In yet another large study, the methodological decisions became unclear when the authors excluded the category of women who had symptoms of depression combined with symptoms of anxiety. The reasoning seemed to be that women should show only one or the other form of the disorder, again something that is not entirely clear and runs counter to modern diagnostics, which treats the respective diagnoses as two sides of the same psychological coin. In adolescents who have the strongest association between depression and hormonal contraceptives (and as data suggests, persisting and irreversible), it is a common occurrence to experience depression coupled with anxiety. But again, why are such choices made in research that should be sensitive and not omissive of the very experience they are striving to study?
Our meta-analysis was not the first, but the second in the world on this topic. A group of researchers had already performed a meta-analysis in 2021 using a type of statistical method that, for reasons too complex to list here, is completely inappropriate for the data studied. For example, the authors in this meta-analysis made statistical conclusions, unsupported by the data – the authors claimed: “We provide quantitative evidence on experimental data that hormonal contraceptive use is relatively safe regarding the effect on depressive symptoms”, but the authors provided no evidence on the safety of hormonal contraceptives because they did not analyse any safety data! This sort of ambiguity should have been picked up by the reviewers at the least.

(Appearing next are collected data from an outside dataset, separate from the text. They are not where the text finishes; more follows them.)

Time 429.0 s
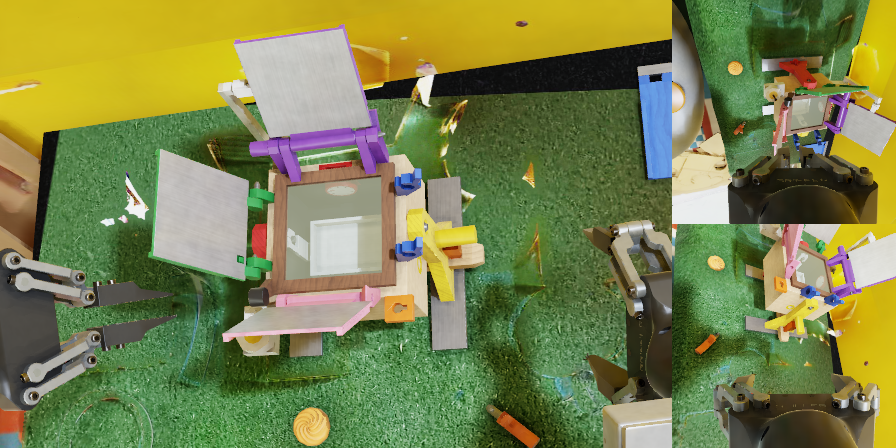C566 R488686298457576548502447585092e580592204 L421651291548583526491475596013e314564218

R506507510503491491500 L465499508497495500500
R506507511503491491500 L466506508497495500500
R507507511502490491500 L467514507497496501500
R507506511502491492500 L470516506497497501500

If we consistently apply the principles that are not favourable to human experience and wellbeing, and even negate them, we only drive ourselves deeper into confusion and to put it bluntly – “hell”. It has been over 60 years since the pill was first created, and the evidence for hormonal contraception causing a great deal of mental and physical suffering to many of its users is incontrovertible and overwhelming. In the words of Viktor Frankl, “The ultimate freedom given to human beings, at any moment in life, is one’s attitude in any given circumstances. Life is not primarily a quest for pleasure, as Freud believed, or a quest for power, as Alfred Adler taught, but a quest for meaning.” What, then, is the meaning of pretending we cannot see the extent of true suffering for contraceptive users? If we didn’t pretend up until now, we could have been at a different reality of contraceptive science. And this is how I see that “spirituality and science as one”.
Our meta-analysis is due for submission in The Lancet Obstetrics, Gynaecology, & Women’s Health in May 2025.